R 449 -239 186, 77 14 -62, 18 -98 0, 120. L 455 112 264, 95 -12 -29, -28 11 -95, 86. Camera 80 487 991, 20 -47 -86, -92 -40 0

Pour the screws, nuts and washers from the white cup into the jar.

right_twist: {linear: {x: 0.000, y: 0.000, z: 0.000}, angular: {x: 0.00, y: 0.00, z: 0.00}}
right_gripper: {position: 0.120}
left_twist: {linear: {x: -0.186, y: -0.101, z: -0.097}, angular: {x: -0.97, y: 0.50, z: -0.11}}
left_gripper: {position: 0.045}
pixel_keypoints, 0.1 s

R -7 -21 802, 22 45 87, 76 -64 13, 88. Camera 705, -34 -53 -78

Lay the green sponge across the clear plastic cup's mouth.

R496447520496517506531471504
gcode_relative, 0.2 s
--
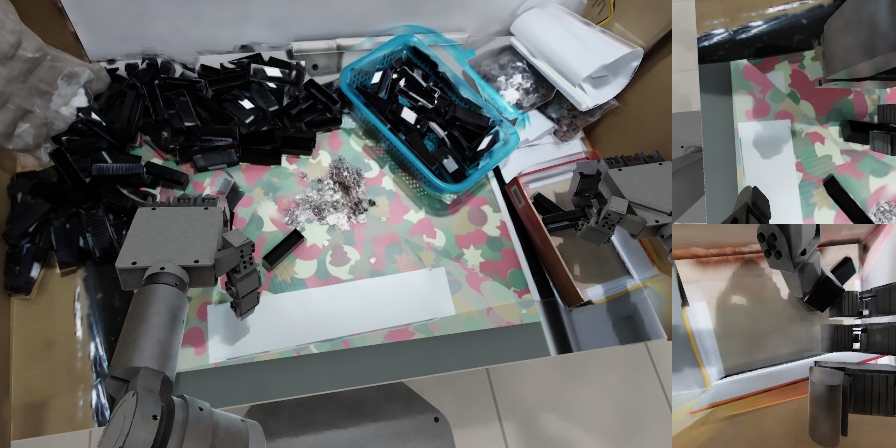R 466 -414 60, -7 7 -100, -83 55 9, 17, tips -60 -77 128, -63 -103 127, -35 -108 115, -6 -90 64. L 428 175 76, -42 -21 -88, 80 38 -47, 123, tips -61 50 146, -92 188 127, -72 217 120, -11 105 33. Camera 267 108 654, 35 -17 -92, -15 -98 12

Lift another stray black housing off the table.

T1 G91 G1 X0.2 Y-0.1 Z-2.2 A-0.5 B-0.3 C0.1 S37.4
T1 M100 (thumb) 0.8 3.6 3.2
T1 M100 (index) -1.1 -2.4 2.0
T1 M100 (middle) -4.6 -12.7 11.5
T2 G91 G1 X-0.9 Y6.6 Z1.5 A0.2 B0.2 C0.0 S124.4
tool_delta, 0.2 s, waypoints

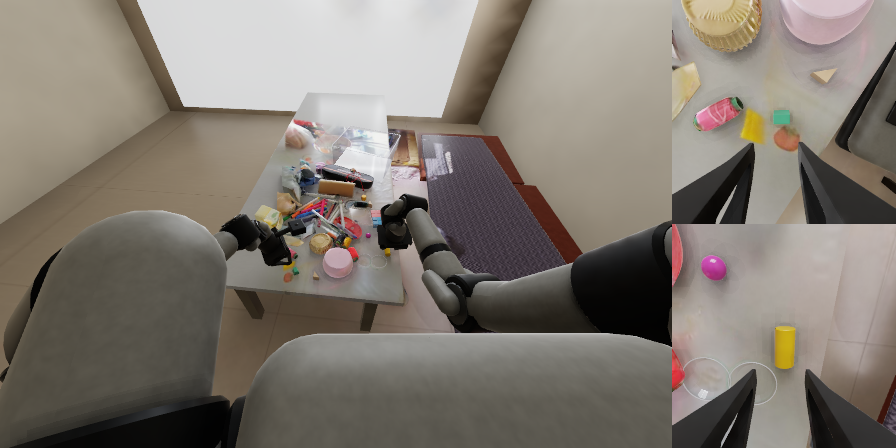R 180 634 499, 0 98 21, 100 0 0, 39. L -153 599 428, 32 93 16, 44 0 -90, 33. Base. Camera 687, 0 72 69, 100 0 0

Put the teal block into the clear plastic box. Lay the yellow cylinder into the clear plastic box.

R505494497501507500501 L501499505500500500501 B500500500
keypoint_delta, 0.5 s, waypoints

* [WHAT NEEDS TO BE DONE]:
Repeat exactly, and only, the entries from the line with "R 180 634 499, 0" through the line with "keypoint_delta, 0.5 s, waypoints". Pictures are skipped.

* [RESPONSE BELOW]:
R 180 634 499, 0 98 21, 100 0 0, 39. L -153 599 428, 32 93 16, 44 0 -90, 33. Base. Camera 687, 0 72 69, 100 0 0

Put the teal block into the clear plastic box. Lay the yellow cylinder into the clear plastic box.

R505494497501507500501 L501499505500500500501 B500500500
keypoint_delta, 0.5 s, waypoints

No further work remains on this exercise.